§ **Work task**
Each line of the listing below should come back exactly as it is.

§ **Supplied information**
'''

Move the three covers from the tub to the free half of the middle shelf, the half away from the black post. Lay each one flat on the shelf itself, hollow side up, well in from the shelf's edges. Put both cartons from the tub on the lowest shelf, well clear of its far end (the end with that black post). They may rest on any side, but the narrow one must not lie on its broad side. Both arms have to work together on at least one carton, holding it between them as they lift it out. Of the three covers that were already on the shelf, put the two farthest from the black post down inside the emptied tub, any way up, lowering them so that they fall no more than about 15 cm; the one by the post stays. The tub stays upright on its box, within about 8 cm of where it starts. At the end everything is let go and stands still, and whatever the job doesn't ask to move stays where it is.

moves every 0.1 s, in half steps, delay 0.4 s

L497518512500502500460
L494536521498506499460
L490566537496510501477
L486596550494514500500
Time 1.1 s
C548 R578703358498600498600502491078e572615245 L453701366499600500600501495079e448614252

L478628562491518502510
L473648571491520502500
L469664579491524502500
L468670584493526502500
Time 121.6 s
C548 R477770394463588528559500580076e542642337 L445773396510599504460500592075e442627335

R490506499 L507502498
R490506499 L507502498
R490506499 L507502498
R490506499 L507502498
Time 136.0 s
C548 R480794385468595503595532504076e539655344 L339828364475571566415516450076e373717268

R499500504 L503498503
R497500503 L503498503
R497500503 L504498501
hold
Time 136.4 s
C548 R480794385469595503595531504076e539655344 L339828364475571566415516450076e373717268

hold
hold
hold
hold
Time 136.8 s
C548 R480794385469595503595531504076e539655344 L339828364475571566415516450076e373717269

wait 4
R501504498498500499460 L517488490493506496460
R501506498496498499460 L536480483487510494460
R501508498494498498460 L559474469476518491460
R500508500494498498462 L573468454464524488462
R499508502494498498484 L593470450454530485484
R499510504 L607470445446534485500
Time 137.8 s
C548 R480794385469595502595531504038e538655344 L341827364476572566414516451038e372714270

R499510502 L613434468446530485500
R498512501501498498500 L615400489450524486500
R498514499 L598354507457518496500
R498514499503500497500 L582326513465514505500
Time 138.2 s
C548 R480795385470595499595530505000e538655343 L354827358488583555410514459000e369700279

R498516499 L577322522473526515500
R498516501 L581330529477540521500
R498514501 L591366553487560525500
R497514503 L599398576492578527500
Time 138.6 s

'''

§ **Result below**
Move the three covers from the tub to the free half of the middle shelf, the half away from the black post. Lay each one flat on the shelf itself, hollow side up, well in from the shelf's edges. Put both cartons from the tub on the lowest shelf, well clear of its far end (the end with that black post). They may rest on any side, but the narrow one must not lie on its broad side. Both arms have to work together on at least one carton, holding it between them as they lift it out. Of the three covers that were already on the shelf, put the two farthest from the black post down inside the emptied tub, any way up, lowering them so that they fall no more than about 15 cm; the one by the post stays. The tub stays upright on its box, within about 8 cm of where it starts. At the end everything is let go and stands still, and whatever the job doesn't ask to move stays where it is.

moves every 0.1 s, in half steps, delay 0.4 s

L497518512500502500460
L494536521498506499460
L490566537496510501477
L486596550494514500500
Time 1.1 s
C548 R578703358498600498600502491078e572615245 L453701366499600500600501495079e448614252

L478628562491518502510
L473648571491520502500
L469664579491524502500
L468670584493526502500
Time 121.6 s
C548 R477770394463588528559500580076e542642337 L445773396510599504460500592075e442627335

R490506499 L507502498
R490506499 L507502498
R490506499 L507502498
R490506499 L507502498
Time 136.0 s
C548 R480794385468595503595532504076e539655344 L339828364475571566415516450076e373717268

R499500504 L503498503
R497500503 L503498503
R497500503 L504498501
hold
Time 136.4 s
C548 R480794385469595503595531504076e539655344 L339828364475571566415516450076e373717268

hold
hold
hold
hold
Time 136.8 s
C548 R480794385469595503595531504076e539655344 L339828364475571566415516450076e373717269

wait 4
R501504498498500499460 L517488490493506496460
R501506498496498499460 L536480483487510494460
R501508498494498498460 L559474469476518491460
R500508500494498498462 L573468454464524488462
R499508502494498498484 L593470450454530485484
R499510504 L607470445446534485500
Time 137.8 s
C548 R480794385469595502595531504038e538655344 L341827364476572566414516451038e372714270

R499510502 L613434468446530485500
R498512501501498498500 L615400489450524486500
R498514499 L598354507457518496500
R498514499503500497500 L582326513465514505500
Time 138.2 s
C548 R480795385470595499595530505000e538655343 L354827358488583555410514459000e369700279

R498516499 L577322522473526515500
R498516501 L581330529477540521500
R498514501 L591366553487560525500
R497514503 L599398576492578527500
Time 138.6 s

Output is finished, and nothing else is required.